As part of a clear-up of my makeup kit, I decided to de-pot my favourite solo eyeshadows into magnetic palettes. I bought a couple of Unii Palettes recently (review here) and will be buying a couple of Z-Palettes when the colours I want are in stock again (I’m not that fussed about colour but I just don’t like the patterned ones).

So many solo shadows, where to start? My ultimate favourite solo shadows are the Urban Decay Deluxe eyeshadows.
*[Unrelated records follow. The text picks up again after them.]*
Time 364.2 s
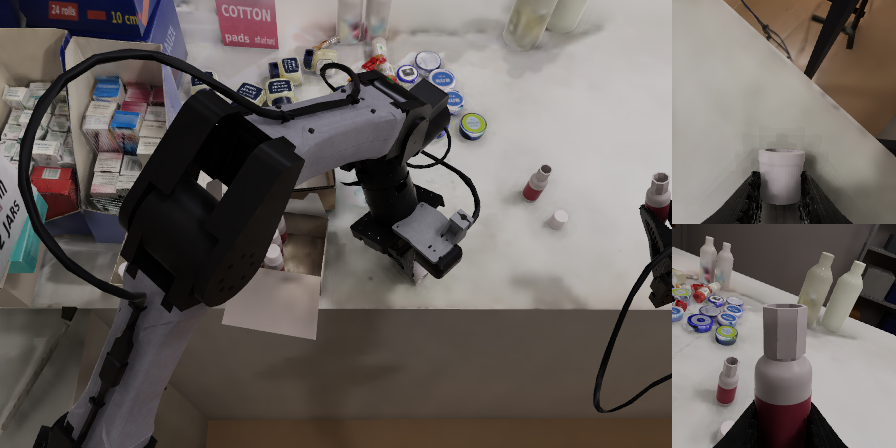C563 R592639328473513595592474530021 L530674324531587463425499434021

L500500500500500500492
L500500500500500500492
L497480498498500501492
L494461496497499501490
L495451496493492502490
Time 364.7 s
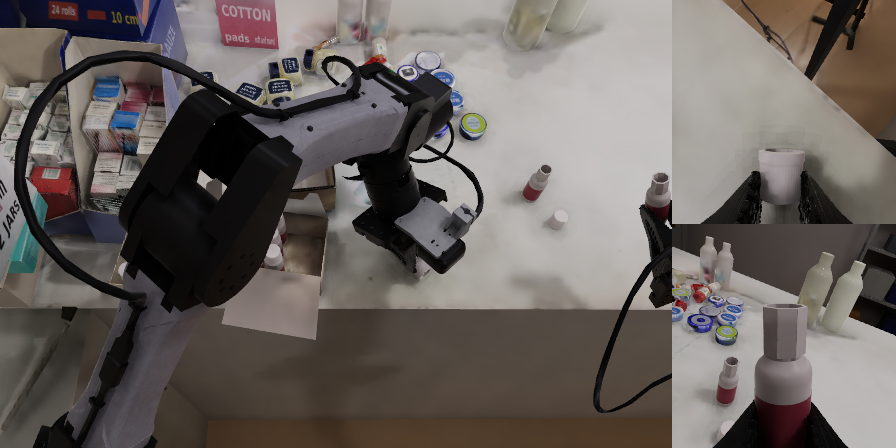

I have 10 of the old-style oval-shaped cases, but as the product inside is a neat little rectangle, they take up more space than necessary when storing individually.

De-potting is easier than I had previously thought. All I used were tweezers, some Isopropyl Alcohol (IPA), and a metal spatula. I had my hair straighteners on hand too. I’ll tell you why later…


1. Make some clear table space, and lay down some plastic/ waterproof sheeting to capture the mess. I used my childrens waterproof painting mat, which is actually just an old plastic table cloth (from a pound store) cut to a smaller size.

2. Dip the tweezers/ spatula in IPA and allow to dry. If the tweezers then come into contact with the powder shadow, it won’t then contaminate them with bacteria.

3. Once dry (after 30 seconds or so) wedge one edge of the tweezers into a corner of the eyeshadow pan. This should be between the pan and the outer packaging. Gently run the tweezer edge along the long side of the rectangular pan all the way to the edge. You should feel the glue loosen.

4. Repeat step 3 all the way round the rectangular eyeshadow pan.

[If the glue doesn’t loosen just by running the tweezer/ spatula around the edge, switch your hair straighteners on and wait for them to heat up. Then put the hot straightener edge in contact with the metal edge of the eyeshadow pan. This should melt the glue a little and will make prising it open easier. Now repeat step 3 and continue.]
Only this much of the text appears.